Serum Reactive Antibodies against the N-Methyl-D-Aspartate Receptor NR2 Subunit—Could They Act as Potential Biomarkers?

Abstract

Synaptic dysfunction and disrupted communication between neuronal and glial cells play an essential role in the underlying mechanisms of multiple sclerosis (MS). Earlier studies have revealed the importance of glutamate receptors, particularly the N-methyl-D-aspartate (NMDA) receptor, in excitotoxicity, leading to abnormal synaptic transmission and damage of neurons. Our study aimed to determine whether antibodies to the NR2 subunit of NMDAR are detected in MS patients and evaluate the correlation between antibody presence and clinical outcome. Furthermore, our focus extended to examine a possible link between NR2 reactivity and anti-coagulant antibody levels as pro-inflammatory molecules associated with MS. A cross-sectional study was carried out, including 95 patients with MS and 61 age- and gender-matched healthy controls (HCs).
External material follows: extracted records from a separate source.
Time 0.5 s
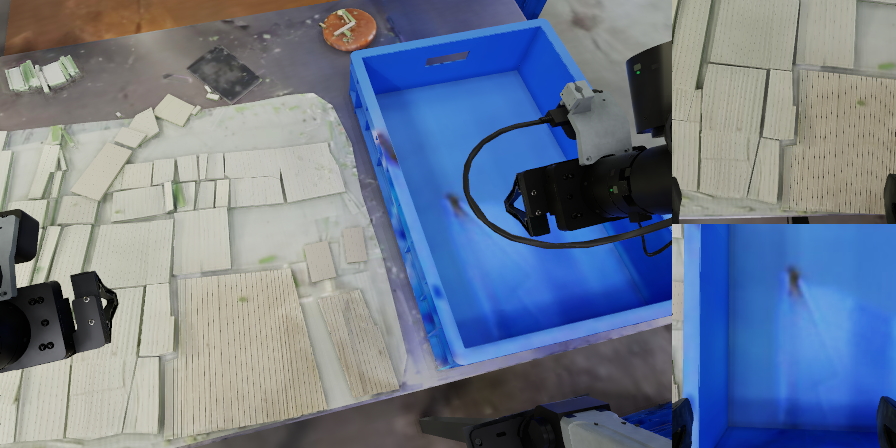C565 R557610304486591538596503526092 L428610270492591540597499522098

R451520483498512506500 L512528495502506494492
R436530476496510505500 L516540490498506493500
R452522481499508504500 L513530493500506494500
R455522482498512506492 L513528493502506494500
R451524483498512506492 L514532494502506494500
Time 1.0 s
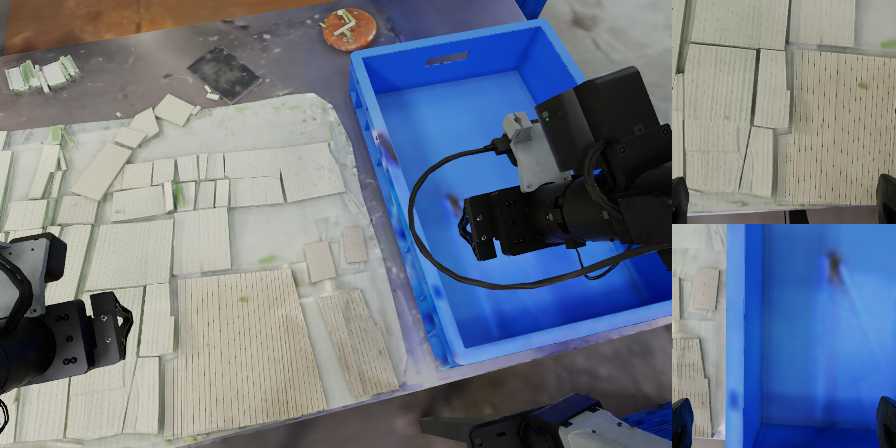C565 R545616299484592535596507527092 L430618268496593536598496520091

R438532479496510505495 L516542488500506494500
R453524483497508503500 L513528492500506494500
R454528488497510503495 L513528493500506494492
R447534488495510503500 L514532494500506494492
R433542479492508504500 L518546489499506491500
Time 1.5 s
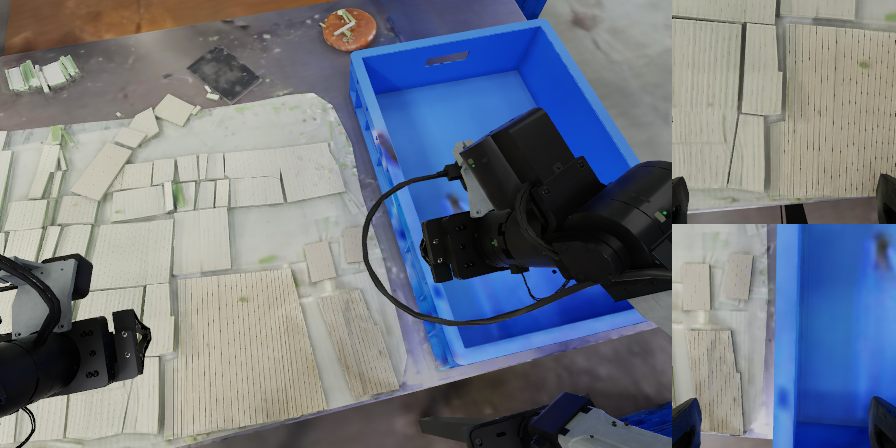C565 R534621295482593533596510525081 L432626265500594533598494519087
The enzyme-linked immunosorbent assay was used to detect anti-NR2 antibodies in serum samples of participants along with IgG antibodies against factor (F)VIIa, thrombin, prothrombin, FXa, and plasmin. According to our results, significantly elevated levels of anti-NR2 antibodies were detected in MS patients compared to HCs (p < 0.05), and this holds true when we compared the Relapsing-Remitting MS course with HCs (p < 0.05). A monotonically increasing correlation was found between NR2 seropositivity and advanced disability (rs = 0.30; p < 0.01), anti-NR2 antibodies and disease worsening (rs = 0.24; p < 0.05), as well as between antibody activity against NR2 and thrombin (rs = 0.33; p < 0.01). The presence of anti-NR2 antibodies in MS patients was less associated with anti-plasmin IgG antibodies [OR:0.96 (95%CI: 0.92–0.99); p < 0.05]; however, such an association was not demonstrated when analyzing only RRMS patients. In view of our findings, NR2-reactive antibodies may play, paving the way for further research into their potential as biomarkers and therapeutic targets in MS.